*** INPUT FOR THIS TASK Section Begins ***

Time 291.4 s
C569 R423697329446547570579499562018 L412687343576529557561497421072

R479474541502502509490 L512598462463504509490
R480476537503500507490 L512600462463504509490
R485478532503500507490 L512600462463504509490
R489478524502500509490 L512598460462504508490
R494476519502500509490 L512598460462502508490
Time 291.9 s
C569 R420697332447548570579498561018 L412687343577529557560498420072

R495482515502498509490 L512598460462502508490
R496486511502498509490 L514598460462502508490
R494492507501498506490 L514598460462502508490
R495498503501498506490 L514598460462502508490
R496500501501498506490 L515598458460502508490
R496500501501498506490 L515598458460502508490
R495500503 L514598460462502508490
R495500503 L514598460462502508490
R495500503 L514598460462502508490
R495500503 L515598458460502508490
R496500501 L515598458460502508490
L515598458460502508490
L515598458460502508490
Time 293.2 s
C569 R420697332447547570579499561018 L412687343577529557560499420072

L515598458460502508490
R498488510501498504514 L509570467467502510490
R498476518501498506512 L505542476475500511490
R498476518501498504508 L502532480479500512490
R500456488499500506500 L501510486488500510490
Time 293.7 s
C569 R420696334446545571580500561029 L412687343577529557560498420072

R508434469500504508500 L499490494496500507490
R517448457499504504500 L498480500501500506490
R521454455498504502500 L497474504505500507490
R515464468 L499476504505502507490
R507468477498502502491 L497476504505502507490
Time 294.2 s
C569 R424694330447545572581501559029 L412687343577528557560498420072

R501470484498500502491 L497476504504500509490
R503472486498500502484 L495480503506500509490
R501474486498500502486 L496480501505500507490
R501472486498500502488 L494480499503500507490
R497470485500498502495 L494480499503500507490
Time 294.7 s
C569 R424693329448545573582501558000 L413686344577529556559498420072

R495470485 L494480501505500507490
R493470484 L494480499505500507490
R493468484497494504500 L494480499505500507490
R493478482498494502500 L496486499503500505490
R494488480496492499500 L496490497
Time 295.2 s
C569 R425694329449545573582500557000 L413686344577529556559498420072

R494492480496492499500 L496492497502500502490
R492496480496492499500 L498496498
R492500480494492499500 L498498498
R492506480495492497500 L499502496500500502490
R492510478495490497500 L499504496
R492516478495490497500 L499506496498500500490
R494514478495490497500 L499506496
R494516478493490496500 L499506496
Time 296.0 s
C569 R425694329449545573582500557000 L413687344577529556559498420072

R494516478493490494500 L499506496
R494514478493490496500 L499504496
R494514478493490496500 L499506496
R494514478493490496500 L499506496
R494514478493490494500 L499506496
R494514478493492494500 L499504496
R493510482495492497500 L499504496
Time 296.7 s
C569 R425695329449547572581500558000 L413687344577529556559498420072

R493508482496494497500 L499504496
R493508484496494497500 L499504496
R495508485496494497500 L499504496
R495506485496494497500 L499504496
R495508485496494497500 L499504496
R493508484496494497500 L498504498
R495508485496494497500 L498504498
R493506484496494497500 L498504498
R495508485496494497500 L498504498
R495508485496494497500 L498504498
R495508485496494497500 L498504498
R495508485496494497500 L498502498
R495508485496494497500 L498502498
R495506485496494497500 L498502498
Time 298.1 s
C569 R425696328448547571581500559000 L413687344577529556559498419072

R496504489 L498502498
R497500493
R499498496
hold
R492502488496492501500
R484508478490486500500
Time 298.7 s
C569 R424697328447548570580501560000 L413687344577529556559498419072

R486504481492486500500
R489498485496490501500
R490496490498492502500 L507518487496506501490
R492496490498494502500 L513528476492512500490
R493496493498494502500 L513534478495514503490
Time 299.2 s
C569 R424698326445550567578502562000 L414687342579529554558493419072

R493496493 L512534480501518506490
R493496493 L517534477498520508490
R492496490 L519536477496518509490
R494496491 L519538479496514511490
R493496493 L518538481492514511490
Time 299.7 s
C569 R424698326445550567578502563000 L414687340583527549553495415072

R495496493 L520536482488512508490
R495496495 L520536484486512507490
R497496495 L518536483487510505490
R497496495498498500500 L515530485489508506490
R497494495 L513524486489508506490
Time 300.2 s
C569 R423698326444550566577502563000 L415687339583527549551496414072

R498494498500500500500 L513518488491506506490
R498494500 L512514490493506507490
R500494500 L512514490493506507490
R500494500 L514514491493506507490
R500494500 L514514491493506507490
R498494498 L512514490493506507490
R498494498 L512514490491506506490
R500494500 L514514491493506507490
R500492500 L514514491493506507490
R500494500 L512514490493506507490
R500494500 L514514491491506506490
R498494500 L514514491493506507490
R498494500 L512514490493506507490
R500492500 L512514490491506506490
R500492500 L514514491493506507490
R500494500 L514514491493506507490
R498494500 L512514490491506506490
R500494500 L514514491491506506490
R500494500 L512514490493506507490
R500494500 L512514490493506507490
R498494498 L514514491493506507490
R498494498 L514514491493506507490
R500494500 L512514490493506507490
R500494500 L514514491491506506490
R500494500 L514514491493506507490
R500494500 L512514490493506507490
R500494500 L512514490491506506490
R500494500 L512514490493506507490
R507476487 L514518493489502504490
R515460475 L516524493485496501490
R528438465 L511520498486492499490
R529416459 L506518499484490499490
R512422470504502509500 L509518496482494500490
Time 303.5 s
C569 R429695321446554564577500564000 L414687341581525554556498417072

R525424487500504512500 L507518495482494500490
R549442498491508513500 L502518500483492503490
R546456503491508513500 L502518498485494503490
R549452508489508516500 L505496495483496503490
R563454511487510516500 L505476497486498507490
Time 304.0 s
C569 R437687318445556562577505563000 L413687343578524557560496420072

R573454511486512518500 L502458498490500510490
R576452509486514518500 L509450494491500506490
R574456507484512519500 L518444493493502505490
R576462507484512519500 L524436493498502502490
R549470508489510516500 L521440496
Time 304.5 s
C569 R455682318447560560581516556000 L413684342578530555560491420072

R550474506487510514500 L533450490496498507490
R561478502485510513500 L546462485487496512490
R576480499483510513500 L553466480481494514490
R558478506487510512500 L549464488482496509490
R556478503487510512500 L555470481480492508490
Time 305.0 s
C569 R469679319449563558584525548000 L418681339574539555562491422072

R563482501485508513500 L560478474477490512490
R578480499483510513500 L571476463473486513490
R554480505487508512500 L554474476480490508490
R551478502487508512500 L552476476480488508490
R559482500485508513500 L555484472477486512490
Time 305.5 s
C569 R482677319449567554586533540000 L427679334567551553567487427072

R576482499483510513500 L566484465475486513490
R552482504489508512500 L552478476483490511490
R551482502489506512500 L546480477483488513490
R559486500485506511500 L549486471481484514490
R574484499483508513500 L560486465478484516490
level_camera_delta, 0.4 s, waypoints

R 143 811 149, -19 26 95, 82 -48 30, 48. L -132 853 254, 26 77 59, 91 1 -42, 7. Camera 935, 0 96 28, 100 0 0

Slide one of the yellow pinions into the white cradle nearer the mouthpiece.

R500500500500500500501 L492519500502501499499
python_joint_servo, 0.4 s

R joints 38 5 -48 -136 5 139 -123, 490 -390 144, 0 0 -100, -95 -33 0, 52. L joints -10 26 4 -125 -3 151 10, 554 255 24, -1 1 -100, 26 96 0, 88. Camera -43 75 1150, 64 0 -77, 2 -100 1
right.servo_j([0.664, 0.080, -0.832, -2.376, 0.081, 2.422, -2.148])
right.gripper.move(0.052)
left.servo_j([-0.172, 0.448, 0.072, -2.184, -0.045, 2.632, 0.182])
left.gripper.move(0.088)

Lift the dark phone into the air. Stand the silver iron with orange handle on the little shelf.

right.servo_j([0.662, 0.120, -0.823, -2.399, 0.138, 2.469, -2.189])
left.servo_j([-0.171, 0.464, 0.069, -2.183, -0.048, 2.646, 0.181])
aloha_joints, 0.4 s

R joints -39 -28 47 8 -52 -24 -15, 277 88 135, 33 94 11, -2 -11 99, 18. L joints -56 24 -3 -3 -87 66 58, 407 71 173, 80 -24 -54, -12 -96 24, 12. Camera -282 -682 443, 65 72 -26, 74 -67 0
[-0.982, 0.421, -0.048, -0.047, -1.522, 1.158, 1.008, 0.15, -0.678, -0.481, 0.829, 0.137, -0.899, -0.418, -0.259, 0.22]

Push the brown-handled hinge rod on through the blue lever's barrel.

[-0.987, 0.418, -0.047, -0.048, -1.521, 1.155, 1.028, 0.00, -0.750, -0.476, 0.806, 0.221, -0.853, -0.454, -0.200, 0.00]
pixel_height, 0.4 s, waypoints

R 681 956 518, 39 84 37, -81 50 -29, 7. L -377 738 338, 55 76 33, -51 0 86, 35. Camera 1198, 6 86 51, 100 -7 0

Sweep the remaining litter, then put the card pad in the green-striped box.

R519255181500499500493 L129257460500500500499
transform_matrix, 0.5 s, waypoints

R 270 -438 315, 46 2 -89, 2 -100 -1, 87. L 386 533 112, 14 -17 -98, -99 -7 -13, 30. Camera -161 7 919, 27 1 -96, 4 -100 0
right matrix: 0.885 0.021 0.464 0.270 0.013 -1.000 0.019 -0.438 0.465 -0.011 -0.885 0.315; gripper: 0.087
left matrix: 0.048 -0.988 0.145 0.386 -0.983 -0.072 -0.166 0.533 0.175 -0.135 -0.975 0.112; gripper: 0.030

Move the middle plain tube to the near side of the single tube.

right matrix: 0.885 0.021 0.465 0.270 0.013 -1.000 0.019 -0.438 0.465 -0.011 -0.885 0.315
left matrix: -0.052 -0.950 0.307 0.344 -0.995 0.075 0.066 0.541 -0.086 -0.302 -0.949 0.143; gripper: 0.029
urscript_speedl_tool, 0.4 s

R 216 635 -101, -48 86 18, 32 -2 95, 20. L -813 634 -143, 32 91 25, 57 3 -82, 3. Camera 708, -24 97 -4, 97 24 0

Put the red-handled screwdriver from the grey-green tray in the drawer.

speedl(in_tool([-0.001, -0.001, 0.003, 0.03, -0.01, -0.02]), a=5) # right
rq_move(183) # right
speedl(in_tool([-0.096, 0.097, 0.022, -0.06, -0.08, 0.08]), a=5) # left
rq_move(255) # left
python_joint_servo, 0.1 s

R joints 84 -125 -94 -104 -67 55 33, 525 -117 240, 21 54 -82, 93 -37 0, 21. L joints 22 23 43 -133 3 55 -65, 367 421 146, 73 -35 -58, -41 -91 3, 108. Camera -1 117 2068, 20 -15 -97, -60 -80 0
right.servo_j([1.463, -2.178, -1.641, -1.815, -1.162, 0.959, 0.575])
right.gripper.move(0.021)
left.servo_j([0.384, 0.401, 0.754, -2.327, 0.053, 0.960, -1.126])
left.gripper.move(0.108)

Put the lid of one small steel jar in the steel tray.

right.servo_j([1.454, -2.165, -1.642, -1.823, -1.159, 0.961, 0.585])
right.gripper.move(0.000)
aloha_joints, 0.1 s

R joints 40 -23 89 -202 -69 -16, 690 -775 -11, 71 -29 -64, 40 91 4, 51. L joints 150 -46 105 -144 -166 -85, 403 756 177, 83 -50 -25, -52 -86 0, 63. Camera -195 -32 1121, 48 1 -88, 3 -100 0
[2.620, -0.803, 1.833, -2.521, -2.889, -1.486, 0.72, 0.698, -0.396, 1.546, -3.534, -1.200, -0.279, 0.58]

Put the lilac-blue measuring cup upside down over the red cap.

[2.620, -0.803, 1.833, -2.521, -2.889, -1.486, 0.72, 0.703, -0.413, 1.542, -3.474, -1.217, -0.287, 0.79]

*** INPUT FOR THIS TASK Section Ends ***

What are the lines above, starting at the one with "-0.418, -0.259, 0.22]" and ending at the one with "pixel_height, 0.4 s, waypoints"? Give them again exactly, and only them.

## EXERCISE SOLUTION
[-0.982, 0.421, -0.048, -0.047, -1.522, 1.158, 1.008, 0.15, -0.678, -0.481, 0.829, 0.137, -0.899, -0.418, -0.259, 0.22]

Push the brown-handled hinge rod on through the blue lever's barrel.

[-0.987, 0.418, -0.047, -0.048, -1.521, 1.155, 1.028, 0.00, -0.750, -0.476, 0.806, 0.221, -0.853, -0.454, -0.200, 0.00]
pixel_height, 0.4 s, waypoints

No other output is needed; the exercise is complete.